Он вынужден был поверить ей на слово.

— Это здесь, патрон!

Итало направил «Р9» в створ бронзовый ворот, которые оставил открытыми, когда приезжал смотреть дом с женщиной из агентства. Ему с превеликим трудом удалось отделаться от нее, заставив себя сыграть непривычную роль джентльмена. Она хотела, чтобы он убедился в том, что список серебряных предметов составлен точно, пересчитав при нем каждую вилку и каждый нож; что в сортире сливной бачок функционирует исправно; что все лампочки в люстрах вкручены и горят; что…

И при этом она повторяла с упрямством попугая:

— Сожалею, что отнимаю у вас время, но мисс Дэвис — очень щепетильный человек.

С натянутыми до предела нервами, Ландо был вынужден слушать ее чириканье в течение нескончаемо долгих тридцати минут.

Трехэтажная вилла имела вид небольшого замка. Белый фасад. Белые ставни.

— Сейчас я вам все покажу, — сказал Ландо.

Пока он шарил по карманам в поисках ключа, Итало посмотрел в сторону парка. Трава была такого же цвета, как и сукно стола рулетки. Он вспомнил Анджелу: вот место, которое ей бы понравилось! Она часто ему говорила, что для счастья ей достаточно клумбы с цветами, нескольких деревьев и много свободного времени.

— А я?
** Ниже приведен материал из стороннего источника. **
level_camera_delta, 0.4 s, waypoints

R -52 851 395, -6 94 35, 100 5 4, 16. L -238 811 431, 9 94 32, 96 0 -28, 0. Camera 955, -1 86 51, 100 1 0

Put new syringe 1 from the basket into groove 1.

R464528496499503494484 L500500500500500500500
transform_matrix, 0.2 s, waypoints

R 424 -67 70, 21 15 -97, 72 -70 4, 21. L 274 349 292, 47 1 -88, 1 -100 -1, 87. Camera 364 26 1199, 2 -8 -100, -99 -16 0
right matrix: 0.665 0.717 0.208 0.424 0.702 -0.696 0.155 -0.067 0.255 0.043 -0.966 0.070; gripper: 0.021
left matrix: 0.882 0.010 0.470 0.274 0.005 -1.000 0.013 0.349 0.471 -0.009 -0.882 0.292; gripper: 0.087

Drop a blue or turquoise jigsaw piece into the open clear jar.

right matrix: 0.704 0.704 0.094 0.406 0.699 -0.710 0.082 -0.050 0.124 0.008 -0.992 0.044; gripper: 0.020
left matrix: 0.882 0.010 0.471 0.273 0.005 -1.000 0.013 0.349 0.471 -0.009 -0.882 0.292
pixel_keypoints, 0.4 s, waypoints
Для меня есть место в твоей программе?

Вместо ответа она улыбнулась, прижалась к нему всем телом и поцеловала в мочку уха. Как только он разгребет все это дерьмо, он обязательно свозит ее на Сицилию.

— Прошу! — торжественным голосом сказал Ландо.
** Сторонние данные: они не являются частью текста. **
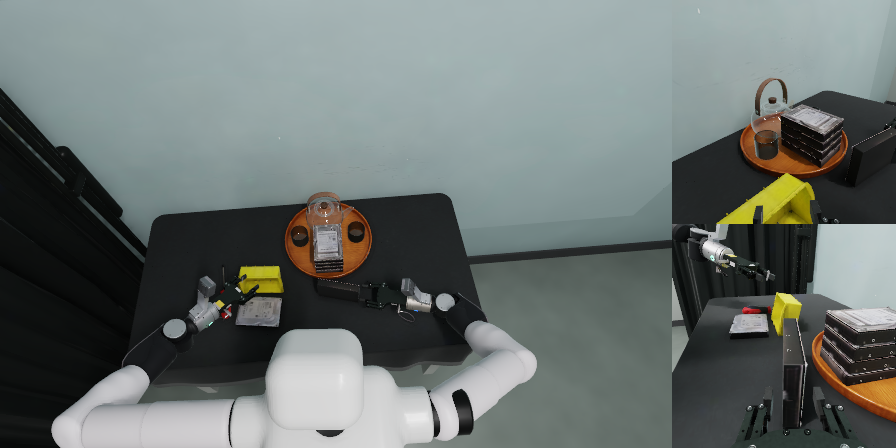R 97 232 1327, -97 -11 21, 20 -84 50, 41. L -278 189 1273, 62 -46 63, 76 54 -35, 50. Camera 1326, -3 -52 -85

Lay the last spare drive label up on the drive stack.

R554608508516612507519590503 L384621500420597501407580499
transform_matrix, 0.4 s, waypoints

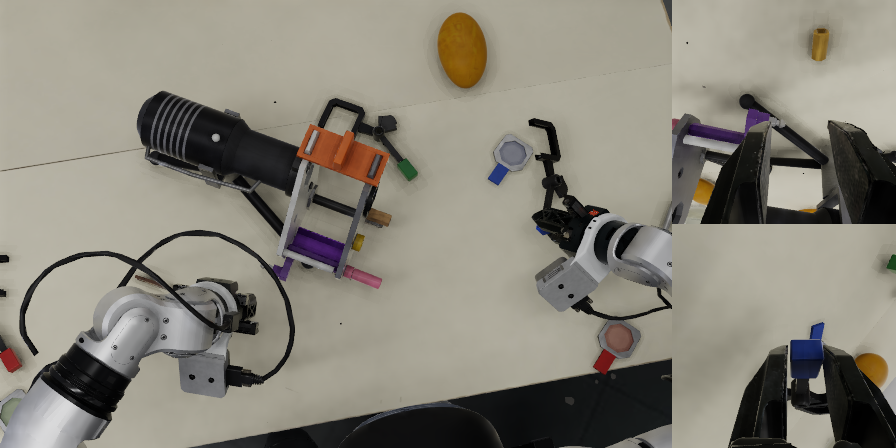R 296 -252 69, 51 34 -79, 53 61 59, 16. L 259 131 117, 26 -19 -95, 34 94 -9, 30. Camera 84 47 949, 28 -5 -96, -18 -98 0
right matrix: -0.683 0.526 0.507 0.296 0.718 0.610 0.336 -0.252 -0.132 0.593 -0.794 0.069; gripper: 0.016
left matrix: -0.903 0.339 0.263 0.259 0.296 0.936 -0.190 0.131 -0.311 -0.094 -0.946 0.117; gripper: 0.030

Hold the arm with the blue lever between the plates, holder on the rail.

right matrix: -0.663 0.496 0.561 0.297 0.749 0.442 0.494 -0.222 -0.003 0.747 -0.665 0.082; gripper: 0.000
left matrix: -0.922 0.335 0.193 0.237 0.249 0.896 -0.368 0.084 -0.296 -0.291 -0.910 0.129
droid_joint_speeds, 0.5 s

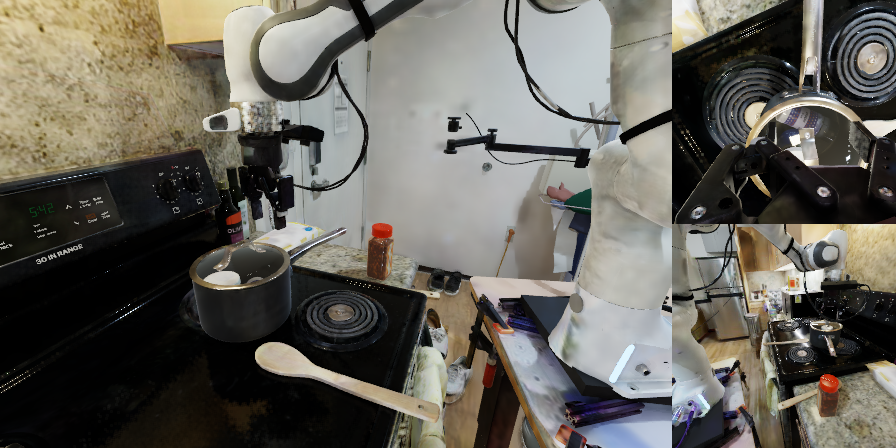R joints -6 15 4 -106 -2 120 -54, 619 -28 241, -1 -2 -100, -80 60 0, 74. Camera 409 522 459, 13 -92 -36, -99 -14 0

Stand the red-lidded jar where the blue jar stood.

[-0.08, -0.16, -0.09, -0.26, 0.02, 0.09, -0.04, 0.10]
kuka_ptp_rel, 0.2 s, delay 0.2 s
Вольпоне вошел в холл, украшенный светильниками и многочисленными картинами, на которые никто никогда не обращает внимания: портреты предков в боевых доспехах или грандиозные батальные сцены. Анджела как-то пообещала ему, что объяснит, в чем заключается прелесть этих заплесневелых «бутербродов». Он открыл дверь и вошел в огромную гостиную, окна которой выходили на лужайку.

— Сколько комнат?

— Точно не помню, — ответил Ландо, — тринадцать или четырнадцать…

Вольпоне нахмурился.

— Тринадцать?

— Может, больше, может, меньше…

— Пересчитай и возвращайся! Телефон работает?

— Да.

— Где он?

Ландо показал ему на старинный низкий столик.

— Второй аппарат находится в вашей спальне.
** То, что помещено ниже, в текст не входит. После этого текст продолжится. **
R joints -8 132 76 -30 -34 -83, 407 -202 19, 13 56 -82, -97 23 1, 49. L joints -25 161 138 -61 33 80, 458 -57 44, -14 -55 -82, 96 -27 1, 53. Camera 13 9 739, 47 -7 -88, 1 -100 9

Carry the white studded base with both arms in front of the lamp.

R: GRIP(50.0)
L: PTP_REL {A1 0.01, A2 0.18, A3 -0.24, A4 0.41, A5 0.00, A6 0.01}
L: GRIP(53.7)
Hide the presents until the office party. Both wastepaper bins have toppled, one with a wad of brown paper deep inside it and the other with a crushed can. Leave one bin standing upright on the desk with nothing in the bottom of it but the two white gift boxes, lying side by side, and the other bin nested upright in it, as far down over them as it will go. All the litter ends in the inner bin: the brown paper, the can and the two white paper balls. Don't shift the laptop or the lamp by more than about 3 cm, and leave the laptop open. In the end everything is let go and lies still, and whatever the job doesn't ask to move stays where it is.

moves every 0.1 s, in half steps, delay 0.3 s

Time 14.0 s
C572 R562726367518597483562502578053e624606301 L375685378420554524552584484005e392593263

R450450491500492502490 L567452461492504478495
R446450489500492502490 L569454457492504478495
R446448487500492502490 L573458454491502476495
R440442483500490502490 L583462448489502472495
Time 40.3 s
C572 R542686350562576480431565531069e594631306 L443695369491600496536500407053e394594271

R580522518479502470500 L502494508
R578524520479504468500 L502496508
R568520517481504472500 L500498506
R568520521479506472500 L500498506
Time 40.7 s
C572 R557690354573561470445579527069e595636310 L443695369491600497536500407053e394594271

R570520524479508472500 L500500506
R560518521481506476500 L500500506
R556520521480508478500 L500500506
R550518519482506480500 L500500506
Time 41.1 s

— В моей спальне? Ты уже успел выбрать?

— Самая красивая, — искренне сказал Ландо.

Небрежным жестом руки Итало спровадил его. Баретто, конечно, проявлял себя послушным и полезным, но был сутенером, что очень не нравилось Итало. По неясным причинам у Малыша Вольпоне сутенеры вызывали тошноту, несмотря на то что проституция была одной из статей дохода «семьи» Вольпоне. Но там она была поставлена на поток, казалась чем-то абстрактным, где женщин, как скот, считали по количеству голов.

Что бы там ни было, но именно благодаря негритянке Ландо Хомер Клоппе потерял свое лицо и самое для себя важное: уважение в обществе.

И это было только начало. Вольпоне продумал трехэтажную комбинацию, чтобы сломить сопротивление банкира: вначале — уважение; затем — его личность и наконец — его семья.

Итало с грустью посмотрел на телефон. Он собирался сообщить Юдельману то, что до сих пор скрывал: весть о смерти О’Бройна. Моше неоднократно сглаживал углы разногласий Итало и Дженцо, всегда приводил их к примирению.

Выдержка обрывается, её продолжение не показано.